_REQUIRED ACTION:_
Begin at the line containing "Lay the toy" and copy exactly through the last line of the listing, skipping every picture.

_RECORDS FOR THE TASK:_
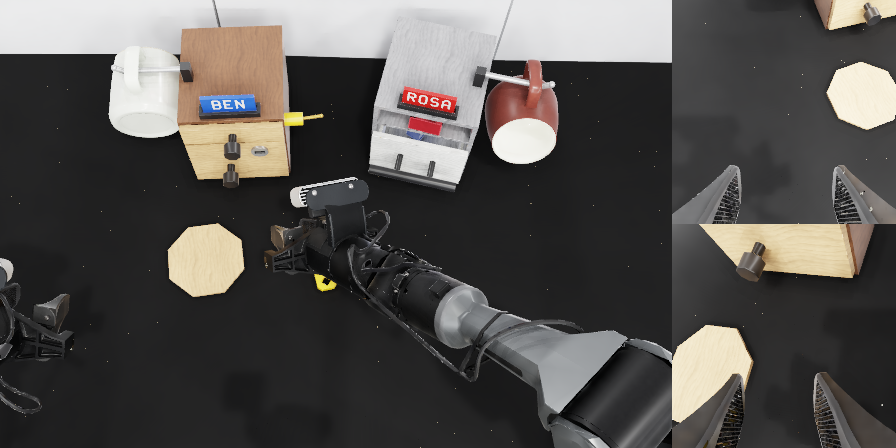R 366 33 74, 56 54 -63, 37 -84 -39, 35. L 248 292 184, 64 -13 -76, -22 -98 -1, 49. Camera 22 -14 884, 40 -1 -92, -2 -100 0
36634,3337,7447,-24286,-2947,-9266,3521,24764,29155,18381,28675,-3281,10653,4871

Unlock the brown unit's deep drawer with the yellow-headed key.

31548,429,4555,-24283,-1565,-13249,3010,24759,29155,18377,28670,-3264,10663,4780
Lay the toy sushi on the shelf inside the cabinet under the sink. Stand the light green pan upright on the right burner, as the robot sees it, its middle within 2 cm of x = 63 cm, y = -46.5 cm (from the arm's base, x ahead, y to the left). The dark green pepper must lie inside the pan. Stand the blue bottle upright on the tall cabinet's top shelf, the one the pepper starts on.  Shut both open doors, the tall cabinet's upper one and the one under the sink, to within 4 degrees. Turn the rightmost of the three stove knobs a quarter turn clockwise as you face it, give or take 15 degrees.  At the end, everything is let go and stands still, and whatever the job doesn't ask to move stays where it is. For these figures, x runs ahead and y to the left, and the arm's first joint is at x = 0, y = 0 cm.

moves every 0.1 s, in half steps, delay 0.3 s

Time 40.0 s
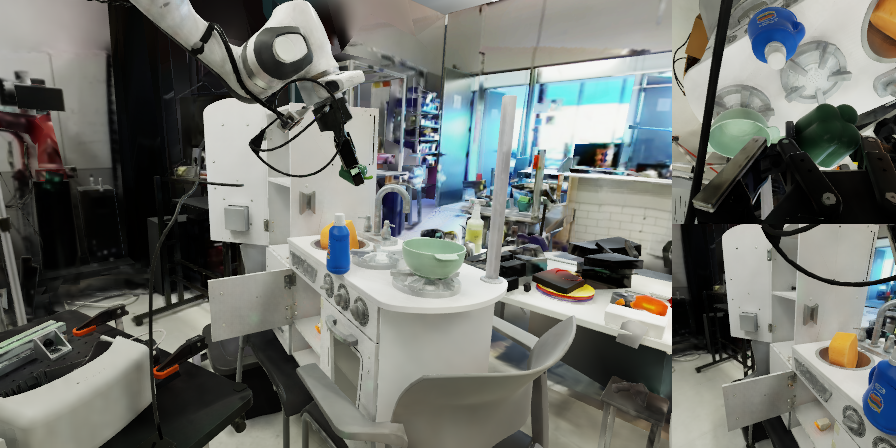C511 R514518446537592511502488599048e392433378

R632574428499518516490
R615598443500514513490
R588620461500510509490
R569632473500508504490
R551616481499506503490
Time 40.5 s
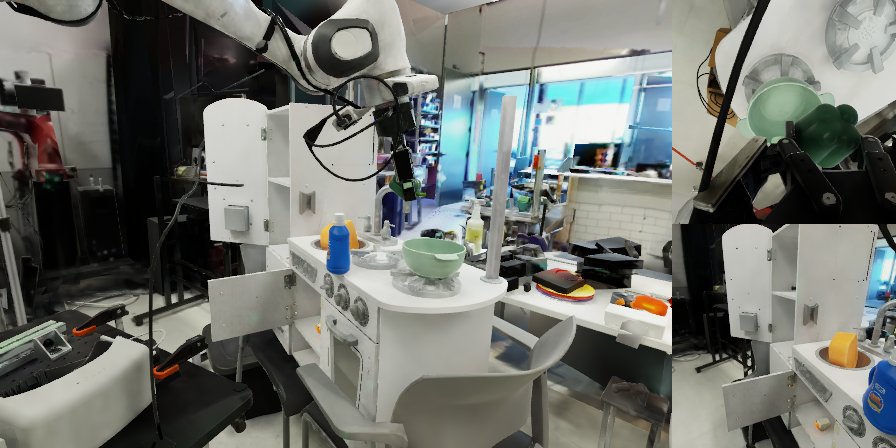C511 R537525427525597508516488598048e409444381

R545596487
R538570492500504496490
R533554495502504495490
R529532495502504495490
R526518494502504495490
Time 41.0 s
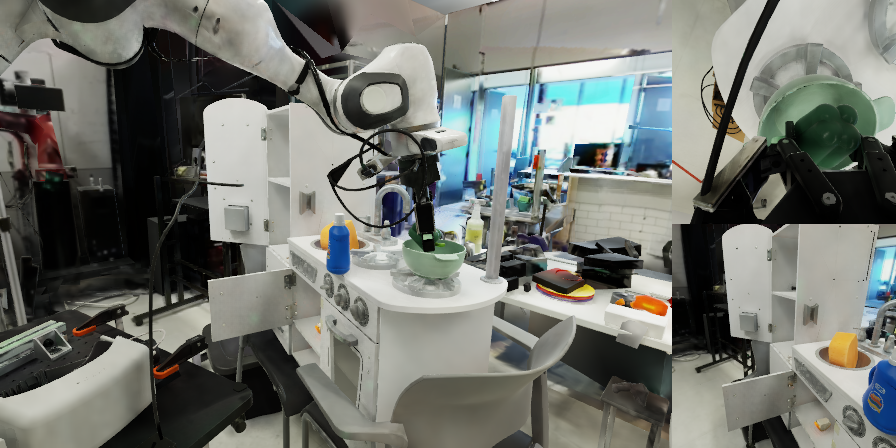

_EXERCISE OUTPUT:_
Lay the toy sushi on the shelf inside the cabinet under the sink. Stand the light green pan upright on the right burner, as the robot sees it, its middle within 2 cm of x = 63 cm, y = -46.5 cm (from the arm's base, x ahead, y to the left). The dark green pepper must lie inside the pan. Stand the blue bottle upright on the tall cabinet's top shelf, the one the pepper starts on.  Shut both open doors, the tall cabinet's upper one and the one under the sink, to within 4 degrees. Turn the rightmost of the three stove knobs a quarter turn clockwise as you face it, give or take 15 degrees.  At the end, everything is let go and stands still, and whatever the job doesn't ask to move stays where it is. For these figures, x runs ahead and y to the left, and the arm's first joint is at x = 0, y = 0 cm.

moves every 0.1 s, in half steps, delay 0.3 s

Time 40.0 s
C511 R514518446537592511502488599048e392433378

R632574428499518516490
R615598443500514513490
R588620461500510509490
R569632473500508504490
R551616481499506503490
Time 40.5 s
C511 R537525427525597508516488598048e409444381

R545596487
R538570492500504496490
R533554495502504495490
R529532495502504495490
R526518494502504495490
Time 41.0 s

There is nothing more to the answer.